If you are acting under a power of attorney, you need to act in the grantor's best interest, which might not be in the interest of a potential beneficiary. For example, if better care costs more money, it is the grantor's money and it should be spent on the grantor, not tucked away for the future use of beneficiaries. If you are a beneficiary, you need to avoid being in a conflict of interest. You cannot transfer real property to yourself unless there is specific authority to do so within the document.

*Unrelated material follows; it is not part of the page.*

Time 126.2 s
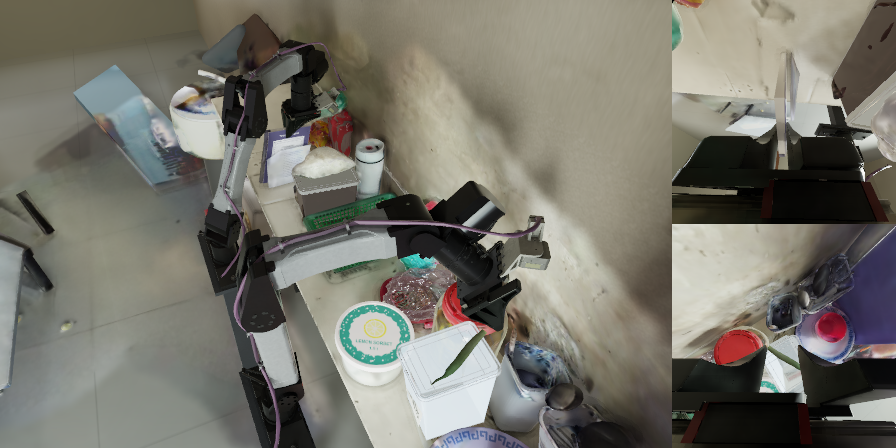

On the other hand, it is wise to check the Will for who the ultimate beneficiaries are so you do not act in conflict with the estate plan. For example, don't inadvertently delete RRIF beneficiaries by changing financial institutions. If specific items are to be given to specific family members or friends, these assets should be preserved so they can be given away upon the grantor's death.

If there is little family communication, or even hostility, it is important that you seek professional advice and make sure decisions in the health care, financial, and legal venues have the backing of experts. For example, you could be held responsible for an improperly managed portfolio or not getting an appraisal before selling an asset. You might also have to justify why you paid for the better health care. If you are in any doubt as to your course of action, you need to get legal advice.

As you can now appreciate, taking on the position of attorney under a power of attorney can be a difficult job. Unless it is specified in writing that you are paid, it will probably be a volunteer position. Some lawyers or trust companies will do the work for a fee established in advance. If you are asked to take on the job, it is wise to have some discussions with the grantor at the time you agree to become the attorney. That way you would at least have some direction from the grantor as to how he or she feels about some of the issues discussed above. You could also better appreciate the situation in which you find yourself when you invoke the power of attorney. If you think the duties are too onerous, then it is better to refuse while the grantor has the legal capacity to appoint someone else.